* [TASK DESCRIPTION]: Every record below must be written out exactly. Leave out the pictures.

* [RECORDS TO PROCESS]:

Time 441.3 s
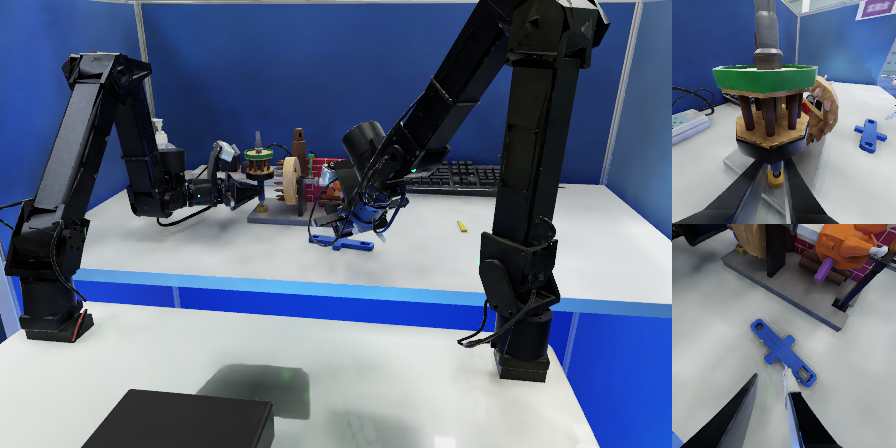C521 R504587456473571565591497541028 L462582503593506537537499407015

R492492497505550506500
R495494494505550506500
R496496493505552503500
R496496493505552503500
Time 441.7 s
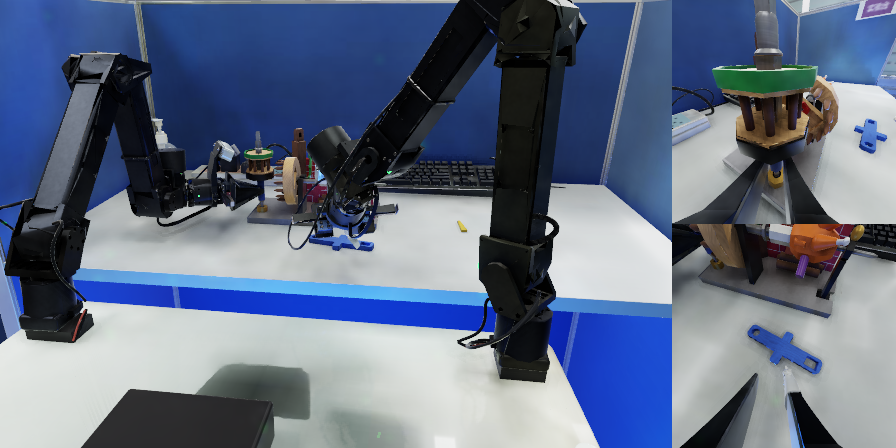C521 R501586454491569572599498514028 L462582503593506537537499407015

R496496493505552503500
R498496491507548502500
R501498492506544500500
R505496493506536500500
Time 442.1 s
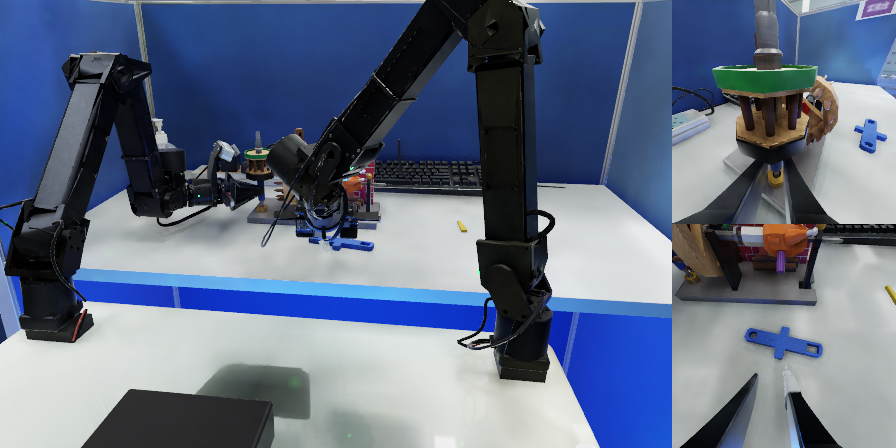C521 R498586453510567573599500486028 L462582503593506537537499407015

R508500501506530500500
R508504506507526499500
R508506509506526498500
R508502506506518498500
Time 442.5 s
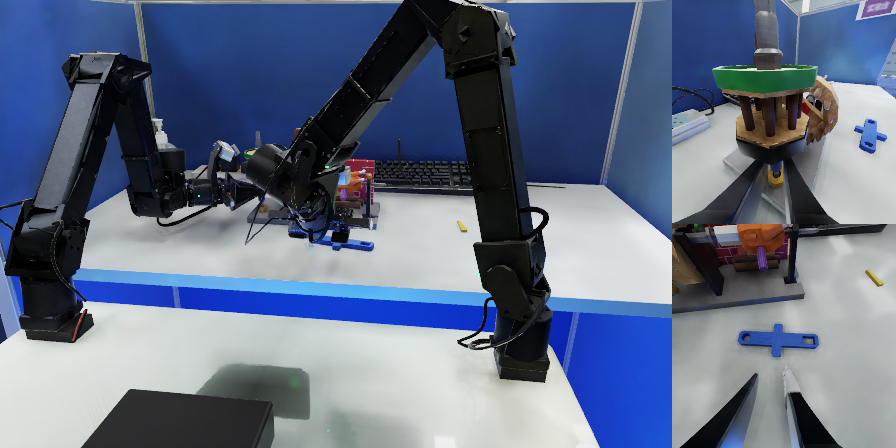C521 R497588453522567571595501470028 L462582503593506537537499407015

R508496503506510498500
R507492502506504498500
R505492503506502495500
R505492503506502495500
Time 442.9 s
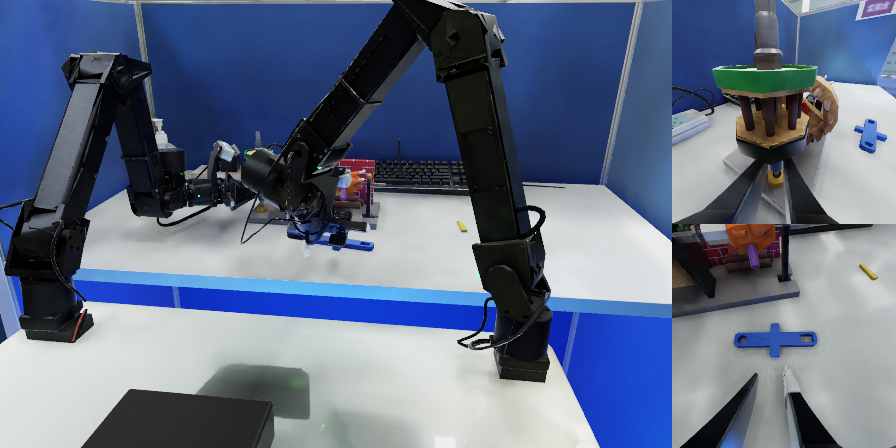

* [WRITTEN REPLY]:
Time 441.3 s
C521 R504587456473571565591497541028 L462582503593506537537499407015

R492492497505550506500
R495494494505550506500
R496496493505552503500
R496496493505552503500
Time 441.7 s
C521 R501586454491569572599498514028 L462582503593506537537499407015

R496496493505552503500
R498496491507548502500
R501498492506544500500
R505496493506536500500
Time 442.1 s
C521 R498586453510567573599500486028 L462582503593506537537499407015

R508500501506530500500
R508504506507526499500
R508506509506526498500
R508502506506518498500
Time 442.5 s
C521 R497588453522567571595501470028 L462582503593506537537499407015

R508496503506510498500
R507492502506504498500
R505492503506502495500
R505492503506502495500
Time 442.9 s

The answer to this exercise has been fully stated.